ABOUT
Musician and educator Kate Outterbridge works to meaningfully challenge the status quo in the service of engaging and uniting people through the performing arts. A dynamic violinist, fierce advocate of contemporary music and promoter of responsible and thorough music education in the city of Los Angeles and beyond, Kate performs at the forefront of today's music scene.
Since moving to Los Angeles, Kate has appeared as a violinist with the LA-based modern music collective Wild Up, most memorably in the 12 hour performance art piece 'Bliss,' by Ragnar Kjartansson, as well as in a sold out performance at The Soraya with the esteemed Martha Graham Dance Company. Other highlights include performances at the Orpheum Theater with acclaimed indie-rock band The National, on TBS's ‘Conan O'Brien Presents,’ and with MacArthur Fellowship-winning performance artist Taylor Mac in the widely acclaimed 'A 24-Decade History of Popular Music.’
Kate has performed and premiered the works of countless living composers across the country, most recently premiering a new work by Anthony Cheung, thanks to funding through the Gabriela Lena Frank Creative Academy’s #GLFCAMGigThruCOVID. She has performed in venues across the country including Walt Disney Concert Hall, National Sawdust, REDCAT, and has appeared in Festivals including SILENCE at Descanso, Bang on A Can Summer Festival Marathon, (R)evolution: Resonant Bodies, and Detroit’s Strange Beautiful Music. As an active recording artist, recent recording highlights include Miranda July’s new film ‘Kajillionaire,’ trailer music for “The Last Black Man in San Francisco,” and Vagabon’s widely acclaimed self-titled debut album.
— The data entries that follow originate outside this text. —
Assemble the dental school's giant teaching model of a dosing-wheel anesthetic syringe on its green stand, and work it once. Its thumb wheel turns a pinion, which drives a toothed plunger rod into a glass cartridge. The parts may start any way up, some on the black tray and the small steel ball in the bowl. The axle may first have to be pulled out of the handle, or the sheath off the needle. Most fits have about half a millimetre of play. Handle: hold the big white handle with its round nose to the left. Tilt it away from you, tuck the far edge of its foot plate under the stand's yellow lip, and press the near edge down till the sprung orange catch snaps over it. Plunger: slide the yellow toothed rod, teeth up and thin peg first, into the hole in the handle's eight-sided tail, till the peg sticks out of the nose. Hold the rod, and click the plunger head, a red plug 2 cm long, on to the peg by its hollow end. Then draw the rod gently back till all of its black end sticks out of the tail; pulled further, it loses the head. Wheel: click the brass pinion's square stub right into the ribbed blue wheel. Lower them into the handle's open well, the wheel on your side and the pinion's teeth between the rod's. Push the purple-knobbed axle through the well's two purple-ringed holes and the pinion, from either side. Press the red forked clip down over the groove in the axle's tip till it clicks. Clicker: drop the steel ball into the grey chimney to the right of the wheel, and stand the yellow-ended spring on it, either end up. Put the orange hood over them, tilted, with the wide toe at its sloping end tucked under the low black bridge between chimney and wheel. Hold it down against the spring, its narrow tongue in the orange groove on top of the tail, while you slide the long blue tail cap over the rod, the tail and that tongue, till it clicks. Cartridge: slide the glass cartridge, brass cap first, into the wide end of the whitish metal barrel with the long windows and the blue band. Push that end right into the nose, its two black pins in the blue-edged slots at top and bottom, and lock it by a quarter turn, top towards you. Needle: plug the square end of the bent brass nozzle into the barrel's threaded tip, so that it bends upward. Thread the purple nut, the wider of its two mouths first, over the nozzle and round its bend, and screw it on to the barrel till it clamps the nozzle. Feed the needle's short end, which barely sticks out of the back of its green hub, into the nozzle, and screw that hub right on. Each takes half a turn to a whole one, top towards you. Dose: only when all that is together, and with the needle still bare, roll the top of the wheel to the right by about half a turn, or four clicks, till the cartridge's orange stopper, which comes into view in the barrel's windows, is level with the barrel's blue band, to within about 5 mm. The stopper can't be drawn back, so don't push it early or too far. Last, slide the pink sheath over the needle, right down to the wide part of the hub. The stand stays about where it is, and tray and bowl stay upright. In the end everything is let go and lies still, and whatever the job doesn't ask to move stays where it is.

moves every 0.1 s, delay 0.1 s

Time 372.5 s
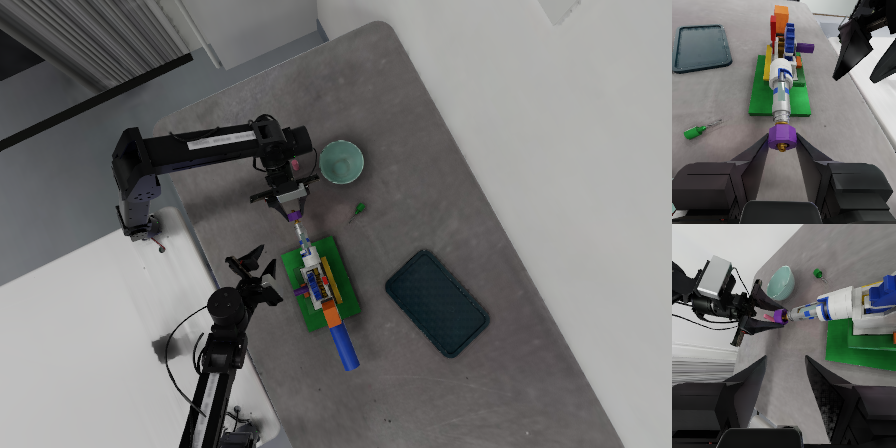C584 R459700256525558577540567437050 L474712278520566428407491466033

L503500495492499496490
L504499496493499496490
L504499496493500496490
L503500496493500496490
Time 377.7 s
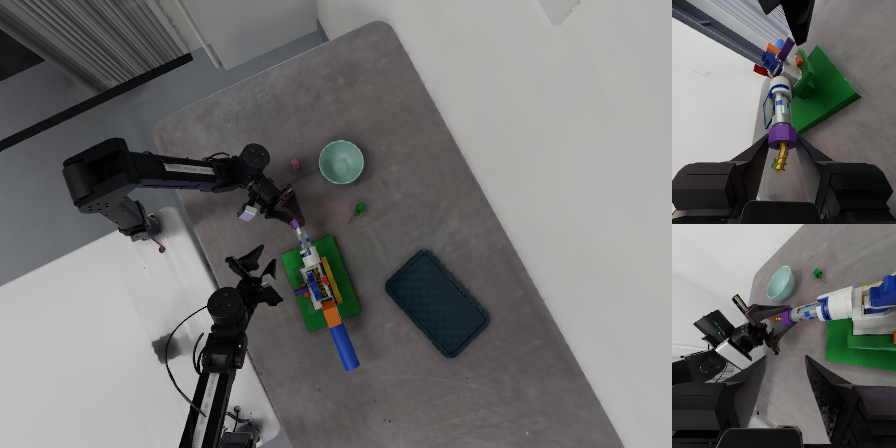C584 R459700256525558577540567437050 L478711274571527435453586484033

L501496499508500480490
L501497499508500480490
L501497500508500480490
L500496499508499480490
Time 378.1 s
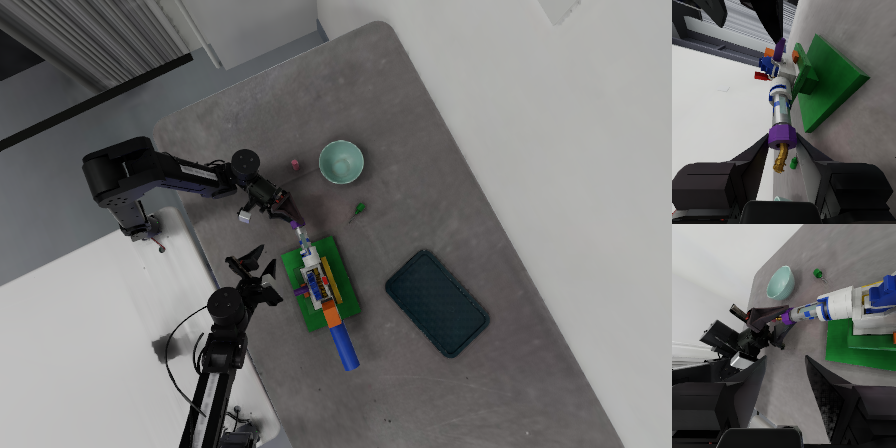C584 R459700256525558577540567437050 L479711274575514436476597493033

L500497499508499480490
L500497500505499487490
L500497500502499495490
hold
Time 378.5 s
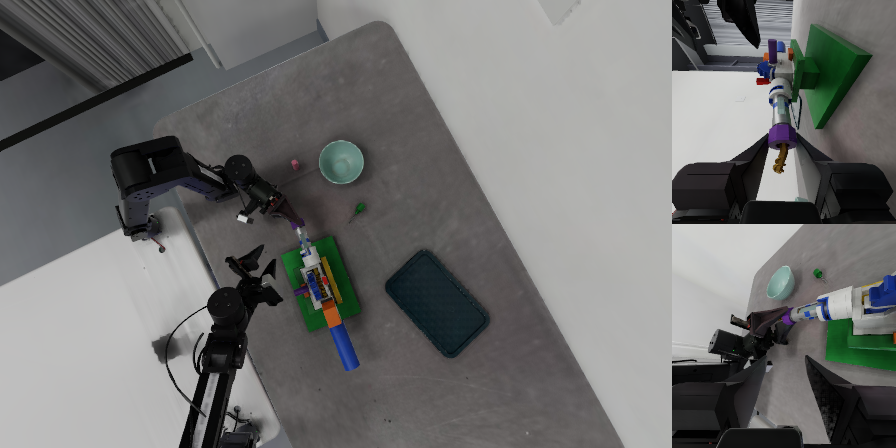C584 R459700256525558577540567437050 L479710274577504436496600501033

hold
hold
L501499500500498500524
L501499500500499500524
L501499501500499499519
Kate is a founding member of "The Furies," a feminist duo that promotes the sharing of stories and experiences of those traditionally excluded from the classical music canon. Together they address issues surrounding female empowerment through immersive live performances and transformative educational programming. The Furies performances include playing along side friends and mentors Eighth Blackbird at the Great Lakes Chamber Music Festival, at Scholes Street Studio in New York City, and on Equal Sound Concert Series at Art Share LA. They have premiered works by Nina Shekhar, Elizabeth A. Baker, and Gemma Peacocke. Together they have created two shows, "A Cure for Hysteria," which deals with the gendered word 'hysteria' and its social connotations and consequences, and "P.M.S, the People Menstruate Show," which investigates the stigmas surrounding menstruation.
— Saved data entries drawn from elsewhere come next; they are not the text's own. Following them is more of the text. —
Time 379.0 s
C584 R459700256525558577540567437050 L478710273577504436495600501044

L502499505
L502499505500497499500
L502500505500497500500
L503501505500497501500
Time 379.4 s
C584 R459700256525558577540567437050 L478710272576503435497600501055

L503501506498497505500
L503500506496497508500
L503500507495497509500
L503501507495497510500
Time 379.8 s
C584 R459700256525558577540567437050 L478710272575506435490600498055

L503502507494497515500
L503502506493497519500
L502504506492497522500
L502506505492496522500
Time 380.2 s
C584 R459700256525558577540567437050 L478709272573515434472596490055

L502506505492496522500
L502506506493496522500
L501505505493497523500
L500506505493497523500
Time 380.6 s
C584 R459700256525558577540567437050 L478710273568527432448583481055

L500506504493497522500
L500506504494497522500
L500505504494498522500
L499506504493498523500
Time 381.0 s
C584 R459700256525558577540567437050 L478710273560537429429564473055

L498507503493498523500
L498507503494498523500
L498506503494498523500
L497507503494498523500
Inspired to find new ways to use the arts as a tool for social change, Kate recently completed at two year fellowship with Community MusicWorks in Providence, Rhode Island. The mission of the organization, "to create cohesive urban community through music education and performance that transforms the lives of children, families, and musicians," was reflected in the fellowship program, where she taught a full studio of violin students, performed with the ensemble in residence in spaces from galleries to taco shops with the MusicWorks Collective, and participated in group seminars and workshops. Her experience leading a series of workshops with a quartet in a mental health facility is chronicled in an article for the Log Journal. Other highlights of Kate's CMW fellowship include sight-reading piano quartets with Emanuel Ax (who played electric keyboard!) in a La Lupitas taco shop, organizing annual concerts for her students at the Southside Community Land Trust Plant Sale, and Friday night dinners with Phase 2, a teen group organized around chamber music and discussions of current events both global and local.
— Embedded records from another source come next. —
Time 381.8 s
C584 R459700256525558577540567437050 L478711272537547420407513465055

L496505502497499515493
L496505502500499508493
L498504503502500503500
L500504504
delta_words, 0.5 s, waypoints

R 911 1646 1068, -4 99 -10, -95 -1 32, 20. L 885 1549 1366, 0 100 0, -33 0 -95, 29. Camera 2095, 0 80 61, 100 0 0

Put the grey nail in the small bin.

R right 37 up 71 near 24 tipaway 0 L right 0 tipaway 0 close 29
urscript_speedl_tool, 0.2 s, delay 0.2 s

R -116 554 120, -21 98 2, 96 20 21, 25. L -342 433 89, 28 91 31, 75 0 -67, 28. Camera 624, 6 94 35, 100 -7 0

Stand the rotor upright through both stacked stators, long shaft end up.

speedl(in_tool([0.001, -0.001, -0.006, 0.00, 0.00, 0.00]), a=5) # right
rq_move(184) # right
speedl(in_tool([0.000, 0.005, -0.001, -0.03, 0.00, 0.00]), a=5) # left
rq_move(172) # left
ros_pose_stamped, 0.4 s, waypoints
A dedicated and experienced teacher, Kate currently works as the String Faculty for Global Arts Los Angeles. Kate uses a blend of Suzuki pedagogy, Creative Ability Development, and mindfulness exercises when teaching children in group and individual settings. Past teaching projects include virtual summer programming with Project 440, traveling to Seoul in conjunction with the LA Philharmonic tour, to work with Korean El Sistema students, and visiting Osceola County high schools with The Road to College to talk about college pathways, and serving as Strings Coordinator at YOSAL. Raised as a Suzuki student herself and having received her Suzuki Book 1 certification from former teacher Ronda Cole, Kate strives to breathe new life into traditional string pedagogy through her experiences within different communities, discover and dismantle White supremacist culture within teaching practices, and create meaningful lasting connections with students
Kate received her Masters of Music and Masters of Chamber Music at the University of Michigan where she studied with Aaron Berofsky in 2015, and her Bachelors of Music from Boston University in 2013, where she studied with Bayla Keyes. She has participated in residencies at Avaloch Farm Music Institute, Bang on a Can Summer Festival, and as well as Aspen Music Festival and the National Orchestra Institute.
While not playing her violin, Kate enjoys traveling to new places, eating dessert first, and finding the funny in everything.